Ya eran casi las 10:45 de la noche cuando me bajé del carro enfrente a la entrada de Urgencias. En la puerta estaba Luis Cubides, el policía que siempre acompañaba a mi papá en una moto. Le pregunté "¿Cómo está?", con la esperanza de que nos diera alguna luz, pero lo único que hizo fue mirar al piso y decir en voz baja: "Mal, muy mal". Me temblaron las piernas y pensé que no iba a ser capaz de entrar. El primer pasillo era muy largo y una vez más vi una cantidad de gente corriendo de un lado a otro. Algunos gritaban: "O negativo, O negativo", hasta que mi mamá preguntó para quién era la sangre. Una enfermera contestó: "Para el doctor Galán" y ella, sorprendida, replicó: "Él es A negativo".
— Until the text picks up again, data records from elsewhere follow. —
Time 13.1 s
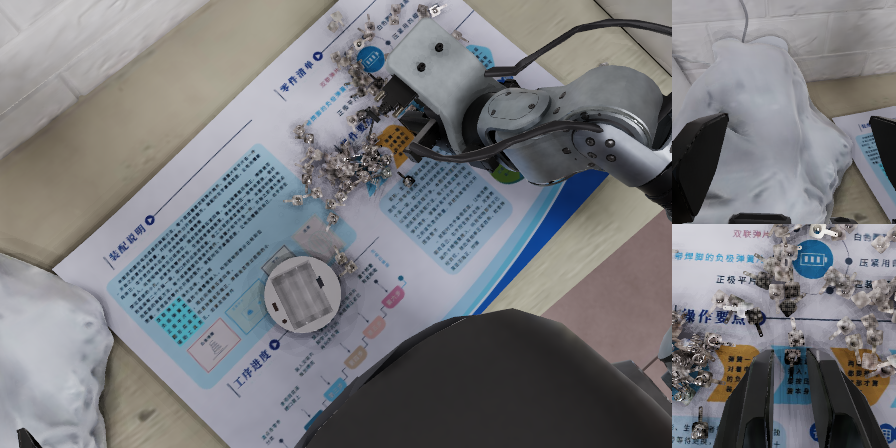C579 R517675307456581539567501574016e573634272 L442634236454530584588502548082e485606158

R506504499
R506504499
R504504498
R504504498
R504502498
Después de correr por otros dos pasillos interminables llegamos a una sala donde había un par de sofás y un escritorio. Varias personas ya estaban esperando, algunas conocidas, otras las veía por primera vez. Nos sentamos a esperar noticias pues nos dijeron que lo tenían en una sala de cirugía contigua. El corazón que latía ya muy fuerte y rápido se aceleró mucho más cuando a los cinco minutos entró un médico con el vestido de quirófano. Nos preguntó si éramos los familiares y sin rodeos nos dijo: "No hay nada que hacer, falleció".

Miré a mi mamá y empecé a llorar. Lloramos abrazados los cuatro. Lo primero que dije después de varios intentos fallidos por hablar fue: "¿Y ahora qué vamos a hacer?". Mi papá era el eje de la vida de todos los que lo rodeaban. Pensar que había muerto me producía un vacío inmenso. Sentía que la vida ya no tenía sentido.
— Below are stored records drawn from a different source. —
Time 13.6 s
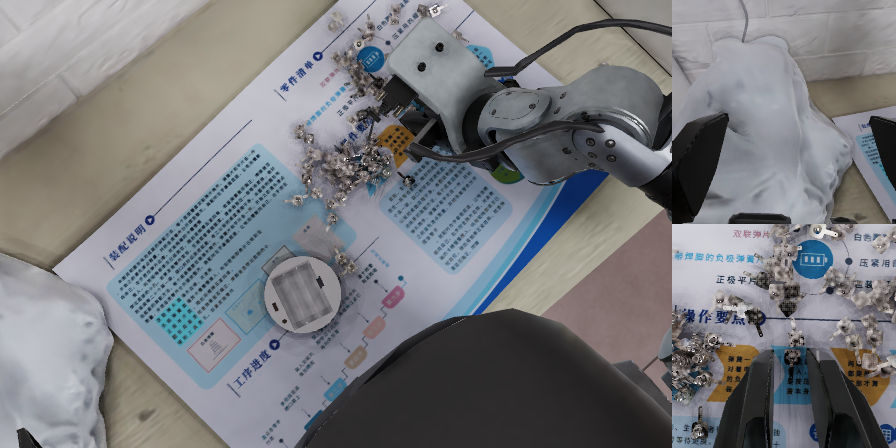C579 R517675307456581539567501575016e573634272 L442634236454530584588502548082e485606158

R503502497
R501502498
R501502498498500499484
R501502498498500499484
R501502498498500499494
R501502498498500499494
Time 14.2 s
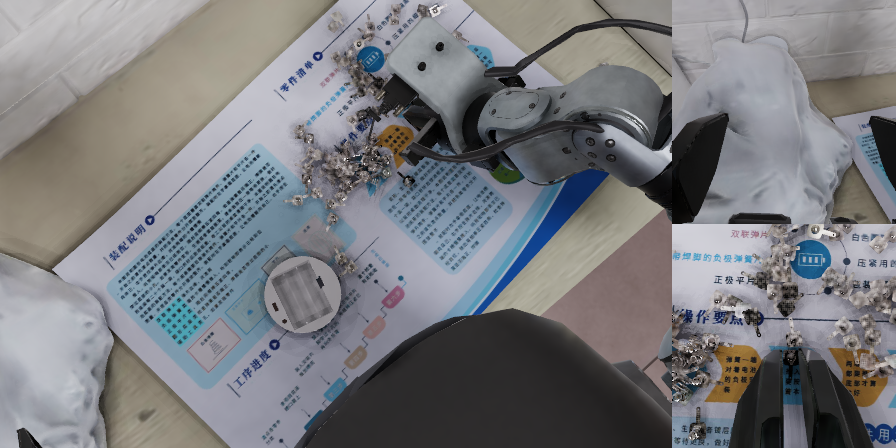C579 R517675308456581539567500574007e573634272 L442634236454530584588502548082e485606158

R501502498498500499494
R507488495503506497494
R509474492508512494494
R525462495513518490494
El médico nos preguntó si queríamos verlo y la única que asintió fue mi mamá.  Cada vez llegaba más gente. Tíos, primos, amigos y muchos desconocidos. Juan Manuel pidió un papel y un lápiz y se sentó a escribir algo en el escritorio.

Mucha gente me abrazaba y trataba de consolarme, la mayoría desconocidos que probablemente no entendían que yo a esas alturas no captaba las dimensiones de lo que había pasado.

Ya era casi medianoche y mi mamá, tal vez tratando de huirle al vacío que todos sentíamos, no se quedaba quieta organizando lo necesario para que lo llevaran al Capitolio donde sería velado. Nos dijo que nos fuéramos a descansar un rato al apartamento pues nos esperaban días difíciles.

Los tres bajamos al parqueadero con algunos escoltas y cuando abrieron la puerta del carro blindado vi una mancha oscura en el asiento de atrás. Era el rastro de una carrera desesperada y absurda por salvarle la vida en los primeros minutos. Hoy todavía no entiendo por qué nos subieron en el mismo carro en el que lo habían llevado de Soacha al primer hospital en Bosa.

Cuando entré a mi cuarto ya era la una de la mañana. Mi prima Juana Uribe nos acompañó a Claudio y a mí para que tratáramos de dormir. Antes de cerrar los ojos me miré la mano. Lo que me había escrito esa mañana ya se estaba borrando. Galán ya no sería Presidente. Así terminó el peor día de mi vida.